Getting back to booting: Adventures in Fedora 22 Grub Hell

Yesterday, I picked up my Linux laptop from a local repair shop. They were helping me debug a touchpad issue that keeps coming up. They were kind enough to pop out the Linux drive and drop in a Windows one to do some testing; thereby seeing if the issue is hardware or software related. The results are still inconclusive. However, when they returned the laptop to me, the system would no longer boot into Linux.

A quick Google search turned up results like like this one, that implied recovery was going to be a no-brainer. If that wasn't easy enough, there was always SuperGrubDisk, which promised an even easier fix.

Alas, it was not meant to be. After hours of mucking around, I finally gave up. The links I kept finding were either too dated, or just didn't apply to my system. So I did what any smart programmer does when they hit a wall: I went to bed.

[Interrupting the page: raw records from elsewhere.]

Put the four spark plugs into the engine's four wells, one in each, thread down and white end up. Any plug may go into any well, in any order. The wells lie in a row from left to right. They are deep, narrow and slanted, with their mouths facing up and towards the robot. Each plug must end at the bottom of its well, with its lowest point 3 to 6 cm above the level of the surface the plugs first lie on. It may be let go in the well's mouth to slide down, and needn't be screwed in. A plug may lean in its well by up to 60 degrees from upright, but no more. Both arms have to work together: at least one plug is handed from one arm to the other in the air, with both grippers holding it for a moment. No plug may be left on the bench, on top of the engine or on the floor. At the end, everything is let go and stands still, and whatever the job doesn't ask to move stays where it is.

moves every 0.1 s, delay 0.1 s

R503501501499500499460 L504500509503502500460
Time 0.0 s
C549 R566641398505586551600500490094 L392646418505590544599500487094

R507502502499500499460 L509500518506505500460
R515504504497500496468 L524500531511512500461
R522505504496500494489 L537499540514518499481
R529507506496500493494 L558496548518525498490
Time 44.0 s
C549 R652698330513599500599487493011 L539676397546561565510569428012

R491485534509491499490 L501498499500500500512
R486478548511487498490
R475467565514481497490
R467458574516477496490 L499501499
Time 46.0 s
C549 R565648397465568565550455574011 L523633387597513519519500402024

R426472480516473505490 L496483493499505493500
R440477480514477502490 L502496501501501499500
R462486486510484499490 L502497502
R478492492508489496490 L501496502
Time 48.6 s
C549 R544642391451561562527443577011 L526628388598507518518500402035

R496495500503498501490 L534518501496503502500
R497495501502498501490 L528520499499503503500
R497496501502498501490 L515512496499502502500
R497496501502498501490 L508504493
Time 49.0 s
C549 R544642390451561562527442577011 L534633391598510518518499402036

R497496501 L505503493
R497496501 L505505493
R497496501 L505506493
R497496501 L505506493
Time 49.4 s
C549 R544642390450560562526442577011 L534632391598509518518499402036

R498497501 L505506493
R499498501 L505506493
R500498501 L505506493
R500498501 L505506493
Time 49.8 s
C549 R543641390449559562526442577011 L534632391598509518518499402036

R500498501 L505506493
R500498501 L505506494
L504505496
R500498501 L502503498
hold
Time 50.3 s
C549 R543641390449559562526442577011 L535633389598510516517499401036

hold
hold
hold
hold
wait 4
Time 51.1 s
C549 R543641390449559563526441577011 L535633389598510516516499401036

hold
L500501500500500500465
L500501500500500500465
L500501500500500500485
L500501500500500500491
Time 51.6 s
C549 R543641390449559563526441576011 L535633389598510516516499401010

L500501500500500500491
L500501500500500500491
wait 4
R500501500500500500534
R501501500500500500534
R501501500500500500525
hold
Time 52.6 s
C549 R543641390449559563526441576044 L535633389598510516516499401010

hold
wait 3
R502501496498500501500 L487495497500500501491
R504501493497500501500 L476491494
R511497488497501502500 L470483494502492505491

This morning, I figured out a recipe for getting back to booting. Here goes:

  1. Download the Fedora Server ISO (yes, it's 2.1GB, get over it)
  2. Install the ISO on a thumbdrive using LiveUSB Creator
  3. Select the Troubleshooting option, and rescue option, thereby booting into rescue mode
  4. Congratulate yourself that you go to a command prompt!
  5. Follow most of the instructions here:
    1. mount /dev/sda1 /mnt/sysimage/boot
    2. mount --bind /dev /mnt/sysimage/dev
    3. mount --bind /proc /mnt/sysimage/proc
    4. mount --bind /sys /mnt/sysimage/sys
    5. chroot /mnt/sysimage
  6. Try running the grub2-install command: grub2-install /dev/sda, but don't panic when it fails with the message missing /usr/lib/grub/x86_64-efi
  7. Turn on system networking: /etc/rc.d/init.d/network start
  8. Troubleshoot system networking. For me, this included adding my nameserver to /etc/resolv.conf
  9. Run: yum install grub2-efi-modules
  10. Try running the grub2-install command: grub2-install /dev/sda, but don't panic when it fails with the message about a missing /boot/efi directory
  11. Run: grub2-install --target=x86_64-efi --efi-directory=/boot/EFI /dev/sda
  12. Rejoice that the install appeared to work!
  13. Yank the thumb drive; reboot; blog about it

I'm sure there's a number of very cool things Grub2 will let me do, and I'm sure I don't care about any of them. I'm just glad to have my system back to booting.